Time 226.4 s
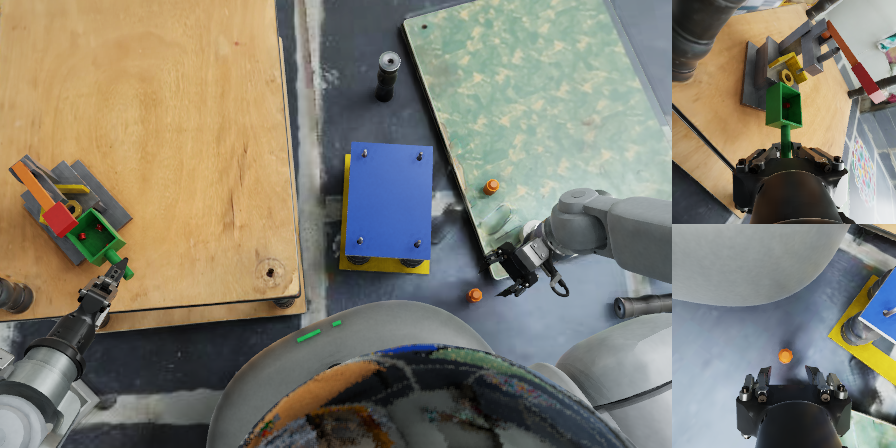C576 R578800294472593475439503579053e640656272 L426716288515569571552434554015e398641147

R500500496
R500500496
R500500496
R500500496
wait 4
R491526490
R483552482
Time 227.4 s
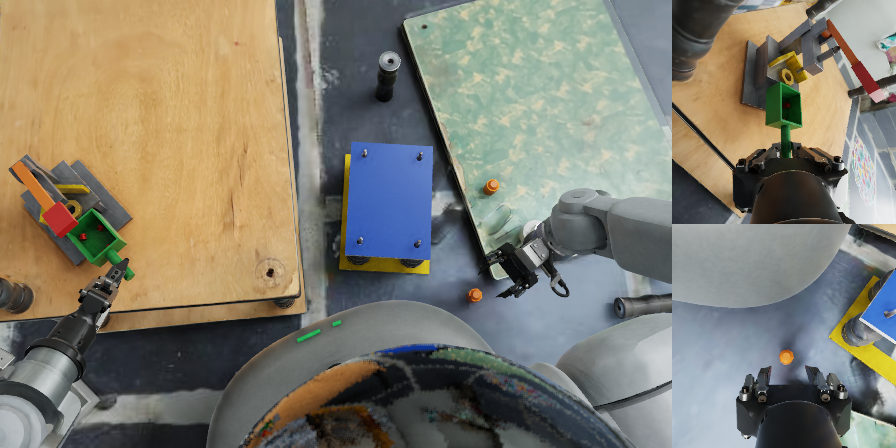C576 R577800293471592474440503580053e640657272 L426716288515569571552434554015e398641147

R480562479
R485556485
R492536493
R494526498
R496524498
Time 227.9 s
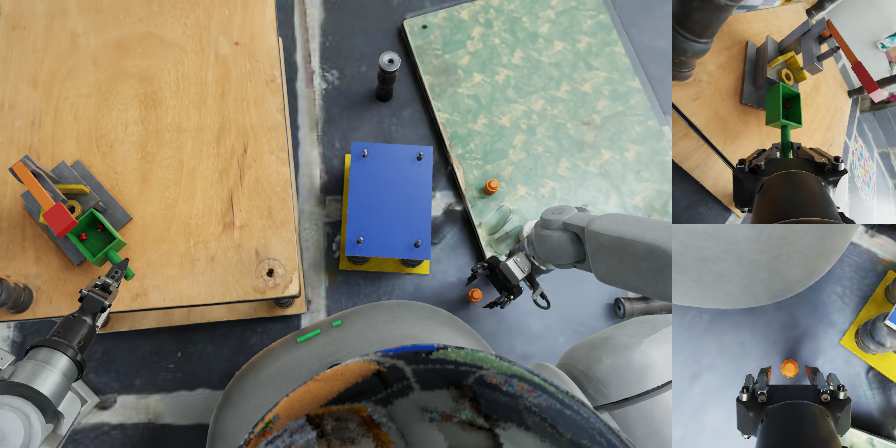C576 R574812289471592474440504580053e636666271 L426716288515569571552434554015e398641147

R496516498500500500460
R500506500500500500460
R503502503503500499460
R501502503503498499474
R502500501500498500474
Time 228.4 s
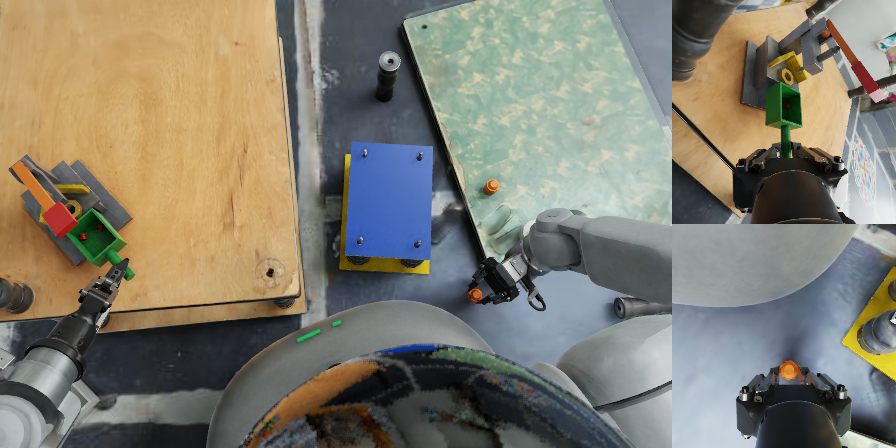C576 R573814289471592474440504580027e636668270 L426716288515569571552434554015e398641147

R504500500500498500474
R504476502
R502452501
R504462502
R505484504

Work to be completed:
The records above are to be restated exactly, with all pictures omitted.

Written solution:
Time 226.4 s
C576 R578800294472593475439503579053e640656272 L426716288515569571552434554015e398641147

R500500496
R500500496
R500500496
R500500496
wait 4
R491526490
R483552482
Time 227.4 s
C576 R577800293471592474440503580053e640657272 L426716288515569571552434554015e398641147

R480562479
R485556485
R492536493
R494526498
R496524498
Time 227.9 s
C576 R574812289471592474440504580053e636666271 L426716288515569571552434554015e398641147

R496516498500500500460
R500506500500500500460
R503502503503500499460
R501502503503498499474
R502500501500498500474
Time 228.4 s
C576 R573814289471592474440504580027e636668270 L426716288515569571552434554015e398641147

R504500500500498500474
R504476502
R502452501
R504462502
R505484504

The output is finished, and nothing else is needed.